- Born: 1987 Querétaro de Arteaga, Mexico
- Occupation: Social anthropologist
- Known for: Human rights activism

= Aleida Quintana =

Mexican human rights activist

Aleida Quintana Ordaz (born 1987, in Querétaro de Arteaga) is a Mexican human rights activist trained as a social anthropologist. She was exiled to Spain due to the threats she experienced because of her activism.

== Activism ==
In 2012, she began denouncing the disappearances of people occurred in Querétaro estate. She created a database of missing people, who were "human trafficking, feminicide, sexual exploitation, forced labour, hired killer, mendicity, domestic labour and forced marriage victims". Quintana found out there were more missing people than the official sources stated. Because of her conviction, she founded the organization T'ek'ei Grup Interdisciplinari por la Equidad. T'ek'ei actions consisted of accompanying missing people's relatives and investigating cases that authorities removed, focusing especially on the feminicide cases. The Mexican government denied the existence of such crimes, as many of the government members were tied to the illegal drug trade. One reason for hiding these facts was that the Querétaro government did not want to smear its image of economic prosperity, which had then one of the highest GDPs (Gross Domestic Products) in Mexico.

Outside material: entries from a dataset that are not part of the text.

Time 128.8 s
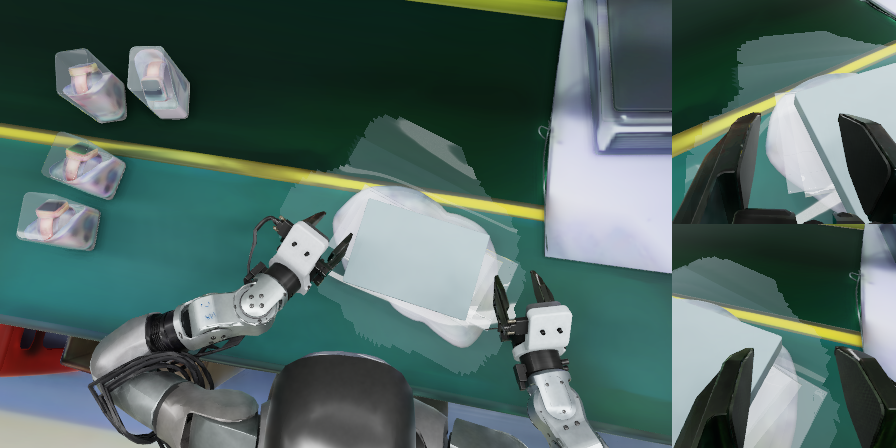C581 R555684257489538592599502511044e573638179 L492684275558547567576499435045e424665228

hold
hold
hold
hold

She prepared a database of disappeared persons, who were "victims of human trafficking, femicides, sexual exploitation, forced labor, Desam, hitmen, begging, labor and forced marriage ”. Aleida discovered that there were more disappearances than the official sources said. With this conviction, she founded the organization T'ek'ei Grup Interdisciplinario por la Equidad. This organization dedicated itself to accompanying the families of the disappeared and investigated the cases that the authorities separated, focusing especially on the cases of femicides. The government denied the existence of stories of crimes, many members of the government being people linked to drug trafficking.

For her activism, she has suffered threats, defamation and endured up to three attacks. In January 2018, she was attacked in retaliation for revealing the authorities' cover-up of criminal acts. Quintana went into exile from her country with her partner, Fernando Valadez. They entered Spanish territory in March with the Amnesty International reception program.

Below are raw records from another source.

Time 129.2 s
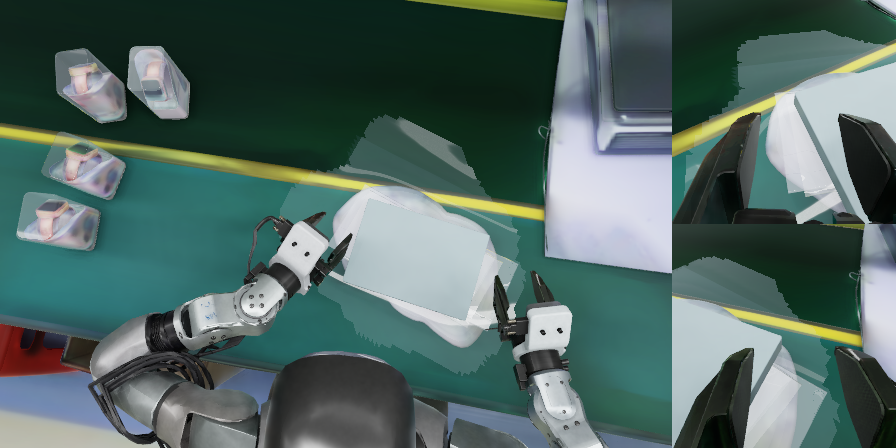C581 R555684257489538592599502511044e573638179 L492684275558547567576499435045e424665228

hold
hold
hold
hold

In 2015, she received the Cecilia Loría Saviñón Medal for her work in defence of women's human rights and for her contribution in the fight for equality and the eradication of violence.

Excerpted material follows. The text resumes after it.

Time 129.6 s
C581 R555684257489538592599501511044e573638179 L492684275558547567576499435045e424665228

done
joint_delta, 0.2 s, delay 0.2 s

In 2017, she was given by the LVIII Querétaro estate term the honour of the Medalla de Sor Juana Inés de la Cruz. When she received it, she stated that this very fact of receiving it is contradictory.

Reaction against her activism consisted of threats, defamations and even three aggressions. In January 2018, she was attacked as a reprisal for uncovering the hiding of criminal actions by the authorities. Quintana went into exile from her country with her romantic partner, Fernando Valadez. They entered into Spanish territory in March through the Amnesty International reception program.